ルナとティアがイチャイチャ♡するだけのバカップルなお話。

お礼が遅くなってしまいましたが、ブックマーク100件越えありがとうございます。

本当に感謝しかありません。

 まだ微睡の残る朝。私はベットに半身を起こし、両手で瞼を擦ってから大きな欠伸をした。

 隣から「すうすう」と穏やかな寝息が聞こえる。

 微笑みつつ視線をそちらに移すと私の愛する妻は未だに夢の世界にいるらしい。

 

 口から少し涎が垂れている。寝ぐせで髪がところどころはねている。

 ルティナが生まれてからは彼女なりに身だしなみに気を使ってるのだけど、今でも時折こういう昔と変わらない様子を見せる時がある。今日はその日みたい。可愛い。ルティナの教育の為に出来るだけしっかりあろうとする妻・ティアもそれはそれで素敵だなって思うけど、過去を知っている私からすればやっぱりこっちのティアのほうが見てて落ち着くものがある。
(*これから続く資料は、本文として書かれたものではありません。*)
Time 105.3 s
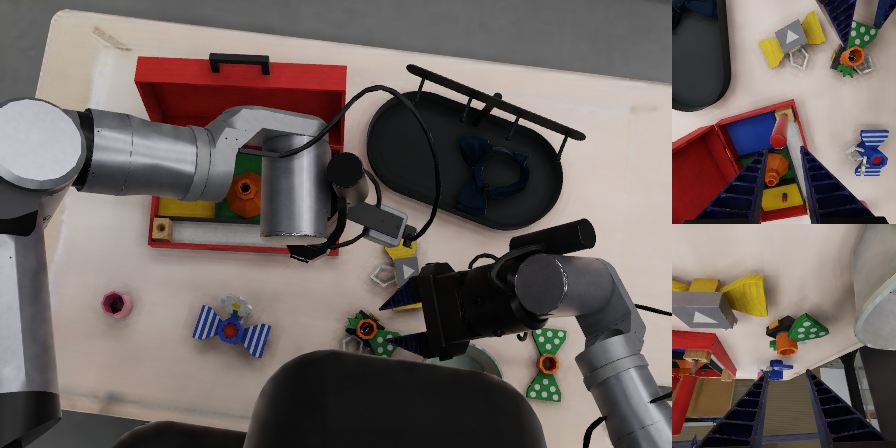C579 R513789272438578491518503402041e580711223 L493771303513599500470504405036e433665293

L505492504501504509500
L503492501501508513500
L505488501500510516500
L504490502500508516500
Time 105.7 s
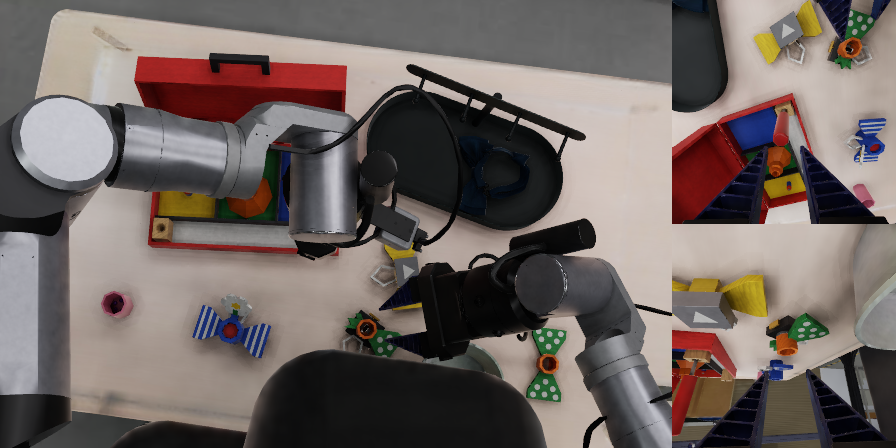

 ティアを起こしてしまわないように充分に気を付けて右手を彼女の頭に軽く乗せて撫でる。

 幸せそうに顔を綻ばせるティアが可愛い。

 心にじんわり温かいものが広がっていく。

 好き。どうしようもないくらいに好き。好きで好きで仕方ない。

 恋の病は結婚して互いに互いの伴侶となった今もまだ私の心を蝕んでいる。

 ううん、恋人だった頃よりも増して好きの気持ちが日に日に大きく大きくなっていっている。

 困ったものだよ。こんなにも愛してやまない人が出来るなんて。

 幸せ過ぎる。幸せ過ぎて少し怖い。


「ティア」


 名前を呼ぶ。それだけで鼓動が"ドクン"と強く脈を打つ。

 熱に浮かれて、右手は彼女の頭に乗せたままに顔を近づけて、寝ているティアの頬にキスをする。

 続いて唇にもしようとしてふと我に返る私。


 朝から何やってるかなぁ。

 急に恥ずかしくなってきて伸びなんかして誤魔化す。

 誰も見てないんだけどね。ステラ辺りが見てたら生温かい目で見られるんだろうなぁって思って、その様子を想像して私は苦笑いする。

 最も最近のステラはクレタと良い感じにバカップルになってるから人の事は言えない筈なんだけど。

 バカップルと言えば私達の娘・ルティナと義理の妹のプラムもここのところなんか怪しい。

 お母さんの目は誤魔化せないよ。二人は家族以上、恋人未満って感じだよね。

 私とティアの愛の結晶なルティナ。何処の馬の骨とも知れない奴がもしルティナの相手だったりしたら邪魔しちゃったりしてるかもだけど、プラムならいいかなって思う。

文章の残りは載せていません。